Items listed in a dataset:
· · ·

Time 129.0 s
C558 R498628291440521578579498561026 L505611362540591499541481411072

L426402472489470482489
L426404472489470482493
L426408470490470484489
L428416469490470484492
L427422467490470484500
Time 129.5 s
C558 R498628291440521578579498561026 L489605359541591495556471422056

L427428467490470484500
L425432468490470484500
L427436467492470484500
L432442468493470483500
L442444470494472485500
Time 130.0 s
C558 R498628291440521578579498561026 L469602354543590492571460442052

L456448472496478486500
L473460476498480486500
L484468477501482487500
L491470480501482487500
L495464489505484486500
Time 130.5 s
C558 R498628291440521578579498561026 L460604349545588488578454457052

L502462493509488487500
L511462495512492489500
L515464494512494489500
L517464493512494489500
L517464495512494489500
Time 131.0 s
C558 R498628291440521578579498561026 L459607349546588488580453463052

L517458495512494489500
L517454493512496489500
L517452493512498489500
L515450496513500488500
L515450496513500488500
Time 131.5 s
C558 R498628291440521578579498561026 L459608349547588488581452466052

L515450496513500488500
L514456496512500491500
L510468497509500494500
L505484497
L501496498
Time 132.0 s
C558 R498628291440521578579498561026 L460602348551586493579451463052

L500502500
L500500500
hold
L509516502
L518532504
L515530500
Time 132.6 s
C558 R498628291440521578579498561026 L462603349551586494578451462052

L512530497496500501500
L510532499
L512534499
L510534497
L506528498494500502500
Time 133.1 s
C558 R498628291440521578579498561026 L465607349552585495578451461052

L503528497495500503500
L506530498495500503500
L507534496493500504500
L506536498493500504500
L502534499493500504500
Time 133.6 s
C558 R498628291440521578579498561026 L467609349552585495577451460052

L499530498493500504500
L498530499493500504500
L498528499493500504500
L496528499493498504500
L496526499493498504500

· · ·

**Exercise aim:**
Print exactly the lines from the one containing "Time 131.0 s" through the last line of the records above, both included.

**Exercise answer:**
Time 131.0 s
C558 R498628291440521578579498561026 L459607349546588488580453463052

L517458495512494489500
L517454493512496489500
L517452493512498489500
L515450496513500488500
L515450496513500488500
Time 131.5 s
C558 R498628291440521578579498561026 L459608349547588488581452466052

L515450496513500488500
L514456496512500491500
L510468497509500494500
L505484497
L501496498
Time 132.0 s
C558 R498628291440521578579498561026 L460602348551586493579451463052

L500502500
L500500500
hold
L509516502
L518532504
L515530500
Time 132.6 s
C558 R498628291440521578579498561026 L462603349551586494578451462052

L512530497496500501500
L510532499
L512534499
L510534497
L506528498494500502500
Time 133.1 s
C558 R498628291440521578579498561026 L465607349552585495578451461052

L503528497495500503500
L506530498495500503500
L507534496493500504500
L506536498493500504500
L502534499493500504500
Time 133.6 s
C558 R498628291440521578579498561026 L467609349552585495577451460052

L499530498493500504500
L498530499493500504500
L498528499493500504500
L496528499493498504500
L496526499493498504500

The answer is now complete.